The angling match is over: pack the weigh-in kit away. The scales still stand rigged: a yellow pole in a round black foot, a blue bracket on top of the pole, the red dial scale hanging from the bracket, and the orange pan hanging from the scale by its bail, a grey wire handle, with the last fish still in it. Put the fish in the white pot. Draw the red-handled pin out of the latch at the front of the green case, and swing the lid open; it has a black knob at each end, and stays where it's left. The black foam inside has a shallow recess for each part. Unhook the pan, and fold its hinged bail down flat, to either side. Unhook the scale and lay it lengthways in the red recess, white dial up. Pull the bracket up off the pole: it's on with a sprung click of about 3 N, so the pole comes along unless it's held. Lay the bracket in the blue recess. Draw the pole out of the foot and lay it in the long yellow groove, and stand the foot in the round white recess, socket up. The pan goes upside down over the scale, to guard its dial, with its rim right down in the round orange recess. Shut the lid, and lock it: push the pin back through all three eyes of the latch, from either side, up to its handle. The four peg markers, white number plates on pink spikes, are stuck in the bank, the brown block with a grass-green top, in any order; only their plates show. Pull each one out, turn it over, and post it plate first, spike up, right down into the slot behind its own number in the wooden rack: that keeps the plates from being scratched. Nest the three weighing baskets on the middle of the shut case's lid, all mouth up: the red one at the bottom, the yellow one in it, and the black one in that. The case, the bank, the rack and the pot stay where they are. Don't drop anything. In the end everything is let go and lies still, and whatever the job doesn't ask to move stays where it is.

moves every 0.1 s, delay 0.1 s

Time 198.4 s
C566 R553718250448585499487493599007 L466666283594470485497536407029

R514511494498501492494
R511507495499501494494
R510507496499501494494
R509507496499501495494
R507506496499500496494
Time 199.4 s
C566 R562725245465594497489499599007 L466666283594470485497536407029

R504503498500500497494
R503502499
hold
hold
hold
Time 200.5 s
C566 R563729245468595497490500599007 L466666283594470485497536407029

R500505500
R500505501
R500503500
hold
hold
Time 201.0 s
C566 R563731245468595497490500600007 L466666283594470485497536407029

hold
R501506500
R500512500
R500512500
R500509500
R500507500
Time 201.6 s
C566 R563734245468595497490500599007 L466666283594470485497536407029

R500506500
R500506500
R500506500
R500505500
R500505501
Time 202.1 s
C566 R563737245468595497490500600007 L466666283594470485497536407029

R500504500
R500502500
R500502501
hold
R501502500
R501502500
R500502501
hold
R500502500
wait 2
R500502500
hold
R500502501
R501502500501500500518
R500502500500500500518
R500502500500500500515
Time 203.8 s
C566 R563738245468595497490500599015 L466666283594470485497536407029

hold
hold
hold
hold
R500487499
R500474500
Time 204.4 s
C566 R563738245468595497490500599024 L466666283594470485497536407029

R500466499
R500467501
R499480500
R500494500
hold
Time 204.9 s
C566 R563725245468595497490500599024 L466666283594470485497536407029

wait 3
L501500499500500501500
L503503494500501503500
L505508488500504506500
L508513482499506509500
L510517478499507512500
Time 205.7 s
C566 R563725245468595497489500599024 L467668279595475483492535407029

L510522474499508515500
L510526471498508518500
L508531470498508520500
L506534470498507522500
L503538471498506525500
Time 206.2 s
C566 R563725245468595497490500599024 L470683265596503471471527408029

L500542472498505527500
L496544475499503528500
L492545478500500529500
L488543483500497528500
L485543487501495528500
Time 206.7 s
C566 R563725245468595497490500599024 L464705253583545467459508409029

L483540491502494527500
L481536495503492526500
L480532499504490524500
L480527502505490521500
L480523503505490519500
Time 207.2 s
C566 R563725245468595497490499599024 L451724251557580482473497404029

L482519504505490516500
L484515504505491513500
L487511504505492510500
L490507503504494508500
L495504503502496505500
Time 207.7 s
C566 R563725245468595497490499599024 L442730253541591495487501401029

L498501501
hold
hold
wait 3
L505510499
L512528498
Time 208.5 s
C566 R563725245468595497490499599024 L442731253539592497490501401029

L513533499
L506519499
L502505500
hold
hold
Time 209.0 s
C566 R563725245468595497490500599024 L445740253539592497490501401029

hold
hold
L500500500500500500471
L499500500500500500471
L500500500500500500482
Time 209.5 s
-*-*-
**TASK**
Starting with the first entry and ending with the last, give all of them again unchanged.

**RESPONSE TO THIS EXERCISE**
The angling match is over: pack the weigh-in kit away. The scales still stand rigged: a yellow pole in a round black foot, a blue bracket on top of the pole, the red dial scale hanging from the bracket, and the orange pan hanging from the scale by its bail, a grey wire handle, with the last fish still in it. Put the fish in the white pot. Draw the red-handled pin out of the latch at the front of the green case, and swing the lid open; it has a black knob at each end, and stays where it's left. The black foam inside has a shallow recess for each part. Unhook the pan, and fold its hinged bail down flat, to either side. Unhook the scale and lay it lengthways in the red recess, white dial up. Pull the bracket up off the pole: it's on with a sprung click of about 3 N, so the pole comes along unless it's held. Lay the bracket in the blue recess. Draw the pole out of the foot and lay it in the long yellow groove, and stand the foot in the round white recess, socket up. The pan goes upside down over the scale, to guard its dial, with its rim right down in the round orange recess. Shut the lid, and lock it: push the pin back through all three eyes of the latch, from either side, up to its handle. The four peg markers, white number plates on pink spikes, are stuck in the bank, the brown block with a grass-green top, in any order; only their plates show. Pull each one out, turn it over, and post it plate first, spike up, right down into the slot behind its own number in the wooden rack: that keeps the plates from being scratched. Nest the three weighing baskets on the middle of the shut case's lid, all mouth up: the red one at the bottom, the yellow one in it, and the black one in that. The case, the bank, the rack and the pot stay where they are. Don't drop anything. In the end everything is let go and lies still, and whatever the job doesn't ask to move stays where it is.

moves every 0.1 s, delay 0.1 s

Time 198.4 s
C566 R553718250448585499487493599007 L466666283594470485497536407029

R514511494498501492494
R511507495499501494494
R510507496499501494494
R509507496499501495494
R507506496499500496494
Time 199.4 s
C566 R562725245465594497489499599007 L466666283594470485497536407029

R504503498500500497494
R503502499
hold
hold
hold
Time 200.5 s
C566 R563729245468595497490500599007 L466666283594470485497536407029

R500505500
R500505501
R500503500
hold
hold
Time 201.0 s
C566 R563731245468595497490500600007 L466666283594470485497536407029

hold
R501506500
R500512500
R500512500
R500509500
R500507500
Time 201.6 s
C566 R563734245468595497490500599007 L466666283594470485497536407029

R500506500
R500506500
R500506500
R500505500
R500505501
Time 202.1 s
C566 R563737245468595497490500600007 L466666283594470485497536407029

R500504500
R500502500
R500502501
hold
R501502500
R501502500
R500502501
hold
R500502500
wait 2
R500502500
hold
R500502501
R501502500501500500518
R500502500500500500518
R500502500500500500515
Time 203.8 s
C566 R563738245468595497490500599015 L466666283594470485497536407029

hold
hold
hold
hold
R500487499
R500474500
Time 204.4 s
C566 R563738245468595497490500599024 L466666283594470485497536407029

R500466499
R500467501
R499480500
R500494500
hold
Time 204.9 s
C566 R563725245468595497490500599024 L466666283594470485497536407029

wait 3
L501500499500500501500
L503503494500501503500
L505508488500504506500
L508513482499506509500
L510517478499507512500
Time 205.7 s
C566 R563725245468595497489500599024 L467668279595475483492535407029

L510522474499508515500
L510526471498508518500
L508531470498508520500
L506534470498507522500
L503538471498506525500
Time 206.2 s
C566 R563725245468595497490500599024 L470683265596503471471527408029

L500542472498505527500
L496544475499503528500
L492545478500500529500
L488543483500497528500
L485543487501495528500
Time 206.7 s
C566 R563725245468595497490500599024 L464705253583545467459508409029

L483540491502494527500
L481536495503492526500
L480532499504490524500
L480527502505490521500
L480523503505490519500
Time 207.2 s
C566 R563725245468595497490499599024 L451724251557580482473497404029

L482519504505490516500
L484515504505491513500
L487511504505492510500
L490507503504494508500
L495504503502496505500
Time 207.7 s
C566 R563725245468595497490499599024 L442730253541591495487501401029

L498501501
hold
hold
wait 3
L505510499
L512528498
Time 208.5 s
C566 R563725245468595497490499599024 L442731253539592497490501401029

L513533499
L506519499
L502505500
hold
hold
Time 209.0 s
C566 R563725245468595497490500599024 L445740253539592497490501401029

hold
hold
L500500500500500500471
L499500500500500500471
L500500500500500500482
Time 209.5 s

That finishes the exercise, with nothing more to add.